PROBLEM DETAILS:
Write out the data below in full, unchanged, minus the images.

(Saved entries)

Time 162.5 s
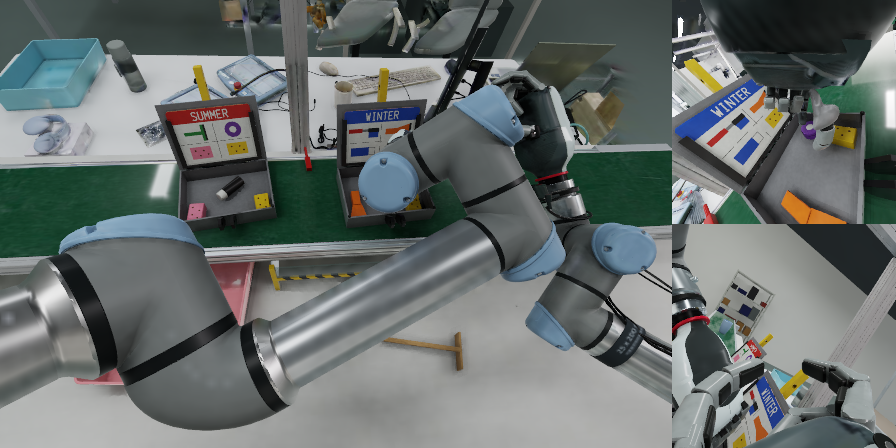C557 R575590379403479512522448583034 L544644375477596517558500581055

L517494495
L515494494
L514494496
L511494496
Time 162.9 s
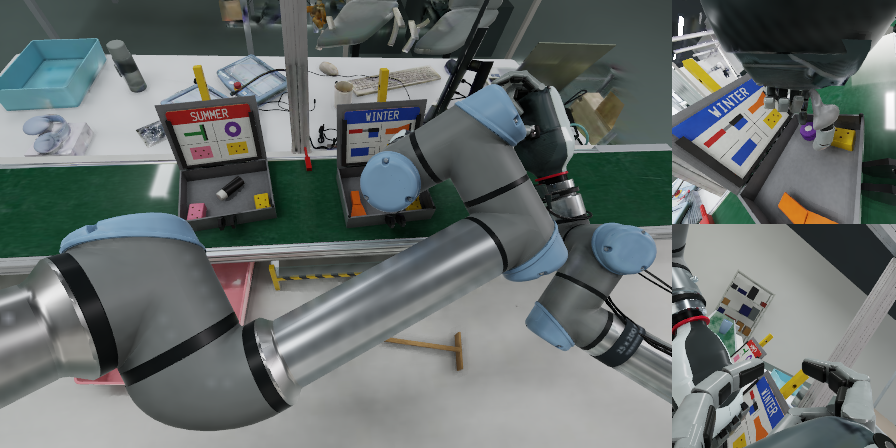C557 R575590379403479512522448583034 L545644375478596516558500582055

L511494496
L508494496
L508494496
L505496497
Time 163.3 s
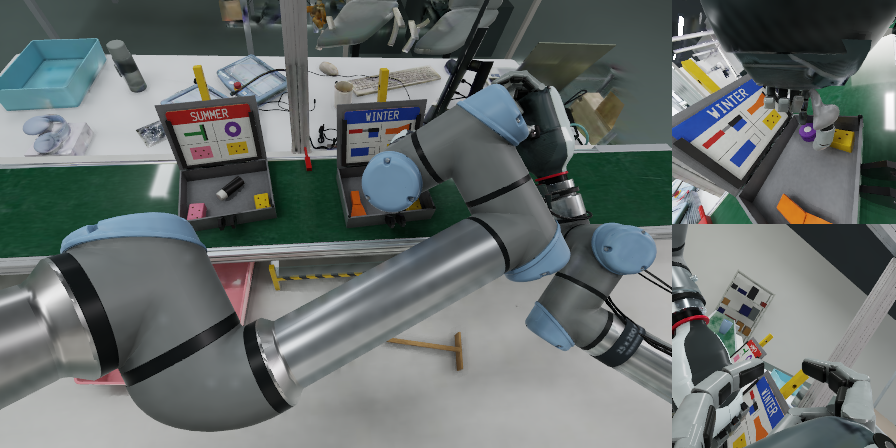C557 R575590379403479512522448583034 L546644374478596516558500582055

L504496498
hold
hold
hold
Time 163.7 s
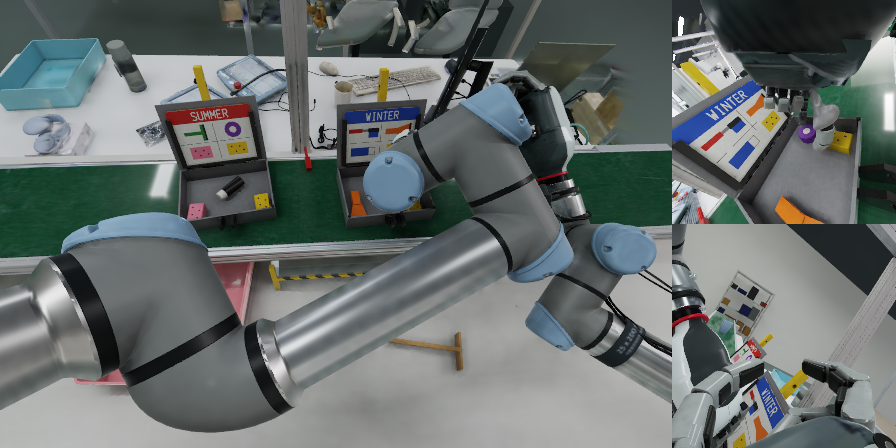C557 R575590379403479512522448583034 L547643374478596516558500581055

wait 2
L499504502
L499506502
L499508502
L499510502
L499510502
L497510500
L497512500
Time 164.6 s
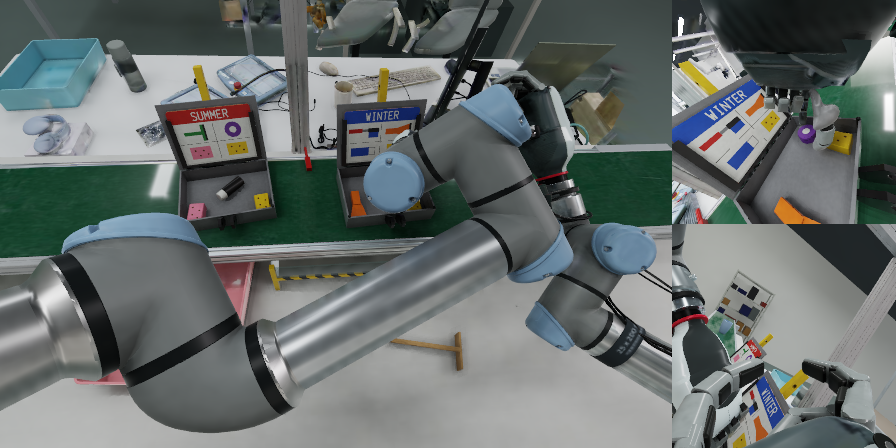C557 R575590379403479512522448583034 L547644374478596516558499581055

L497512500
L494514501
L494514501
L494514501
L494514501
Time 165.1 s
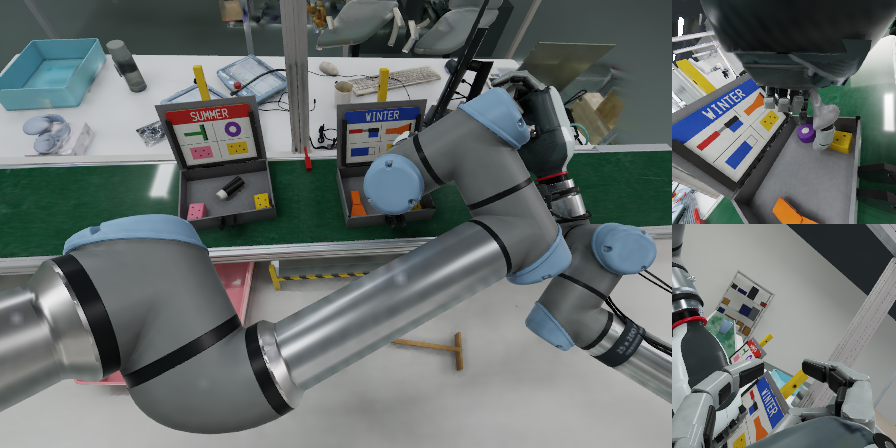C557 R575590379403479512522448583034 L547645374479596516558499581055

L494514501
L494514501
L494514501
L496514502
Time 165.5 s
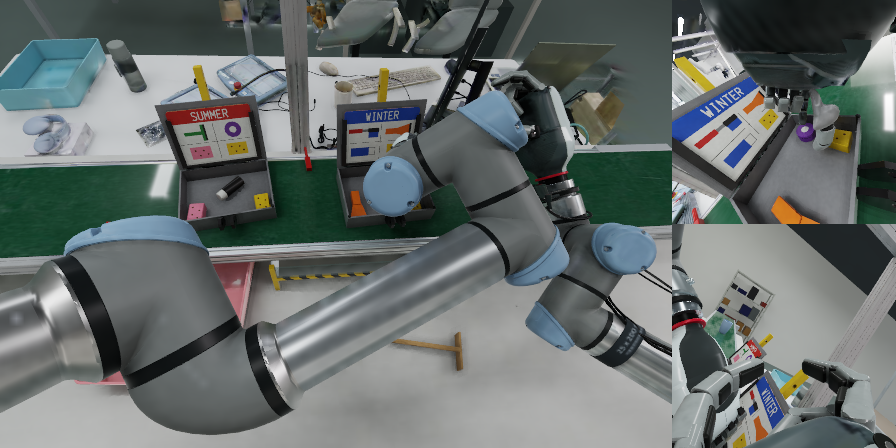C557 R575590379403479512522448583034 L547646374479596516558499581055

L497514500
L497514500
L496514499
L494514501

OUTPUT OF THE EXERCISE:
Time 162.5 s
C557 R575590379403479512522448583034 L544644375477596517558500581055

L517494495
L515494494
L514494496
L511494496
Time 162.9 s
C557 R575590379403479512522448583034 L545644375478596516558500582055

L511494496
L508494496
L508494496
L505496497
Time 163.3 s
C557 R575590379403479512522448583034 L546644374478596516558500582055

L504496498
hold
hold
hold
Time 163.7 s
C557 R575590379403479512522448583034 L547643374478596516558500581055

wait 2
L499504502
L499506502
L499508502
L499510502
L499510502
L497510500
L497512500
Time 164.6 s
C557 R575590379403479512522448583034 L547644374478596516558499581055

L497512500
L494514501
L494514501
L494514501
L494514501
Time 165.1 s
C557 R575590379403479512522448583034 L547645374479596516558499581055

L494514501
L494514501
L494514501
L496514502
Time 165.5 s
C557 R575590379403479512522448583034 L547646374479596516558499581055

L497514500
L497514500
L496514499
L494514501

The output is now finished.